This work investigates the minimax sample complexity of multi-calibration in the batch setting—specifically, the minimum number of samples required to achieve expected calibration error (ECE) at most ε uniformly over a given class of groups. By constructing randomized predictors via online-to-batch conversion and employing minimax analysis, the authors develop a unified framework applicable to weighted Lₚ multi-calibration (1 ≤ p ≤ 2) and elicitable properties such as expectiles and bounded-density quantiles. Their main contributions include establishing a Θ̃(ε⁻³) sample complexity when |G| ≤ ε⁻ᵏ for any κ > 0—significantly higher than the Θ̃(ε⁻²) rate for marginal calibration—and revealing a sharp threshold at κ = 0 where the complexity transitions from ε⁻² to ε⁻³. They also provide tight upper and lower bounds with exponent 3/p for Lₚ metrics, precisely characterizing the complexity in both batch and online settings.

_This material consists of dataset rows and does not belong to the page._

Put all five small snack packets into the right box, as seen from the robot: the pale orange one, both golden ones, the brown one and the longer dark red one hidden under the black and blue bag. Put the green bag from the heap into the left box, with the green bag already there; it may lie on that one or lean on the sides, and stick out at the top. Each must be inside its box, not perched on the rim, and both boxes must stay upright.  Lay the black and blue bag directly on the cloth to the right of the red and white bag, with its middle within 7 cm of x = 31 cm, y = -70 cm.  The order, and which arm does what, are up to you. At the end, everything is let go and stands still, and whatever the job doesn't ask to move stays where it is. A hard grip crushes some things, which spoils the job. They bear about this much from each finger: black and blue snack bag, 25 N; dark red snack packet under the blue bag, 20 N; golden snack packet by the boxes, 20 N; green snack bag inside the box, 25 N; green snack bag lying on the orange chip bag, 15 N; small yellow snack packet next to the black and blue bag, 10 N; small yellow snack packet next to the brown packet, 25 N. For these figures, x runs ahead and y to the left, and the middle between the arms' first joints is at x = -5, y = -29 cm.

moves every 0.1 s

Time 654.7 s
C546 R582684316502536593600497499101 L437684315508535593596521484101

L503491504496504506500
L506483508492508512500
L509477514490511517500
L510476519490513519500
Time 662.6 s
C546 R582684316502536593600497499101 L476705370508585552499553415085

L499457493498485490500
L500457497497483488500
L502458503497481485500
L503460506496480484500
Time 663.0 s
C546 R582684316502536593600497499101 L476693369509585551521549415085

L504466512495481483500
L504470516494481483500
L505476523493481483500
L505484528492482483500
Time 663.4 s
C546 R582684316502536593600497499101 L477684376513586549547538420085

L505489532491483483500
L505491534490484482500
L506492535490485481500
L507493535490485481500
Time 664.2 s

We study the minimax sample complexity of multicalibration in the batch setting. A learner observes $n$ i.i.d. samples from an unknown distribution and must output a (possibly randomized) predictor whose population multicalibration error, measured by Expected Calibration Error (ECE), is at most $\varepsilon$ with respect to a given family of groups. For every fixed $κ> 0$, in the regime $|G|\le \varepsilon^{-κ}$, we prove that $\widetildeΘ(\varepsilon^{-3})$ samples are necessary and sufficient, up to polylogarithmic factors. The lower bound holds even for randomized predictors, and the upper bound is realized by a randomized predictor obtained via an online-to-batch reduction. This separates the sample complexity of multicalibration from that of marginal calibration, which scales as $\widetildeΘ(\varepsilon^{-2})$, and shows that mean-ECE multicalibration is as difficult in the batch setting as it is in the online setting, in contrast to marginal calibration which is strictly more difficult in the online setting. In contrast we observe that for $κ= 0$, the sample complexity of multicalibration remains $\widetildeΘ(\varepsilon^{-2})$ exhibiting a sharp threshold phenomenon. More generally, we establish matching upper and lower bounds, up to polylogarithmic factors, for a weighted $L_p$ multicalibration metric for all $1 \le p \le 2$, with optimal exponent $3/p$. We also extend the lower-bound template to a regular class of elicitable properties, and combine it with the online upper bounds of Hu et al. (2025) to obtain matching bounds for calibrating properties including expectiles and bounded-density quantiles.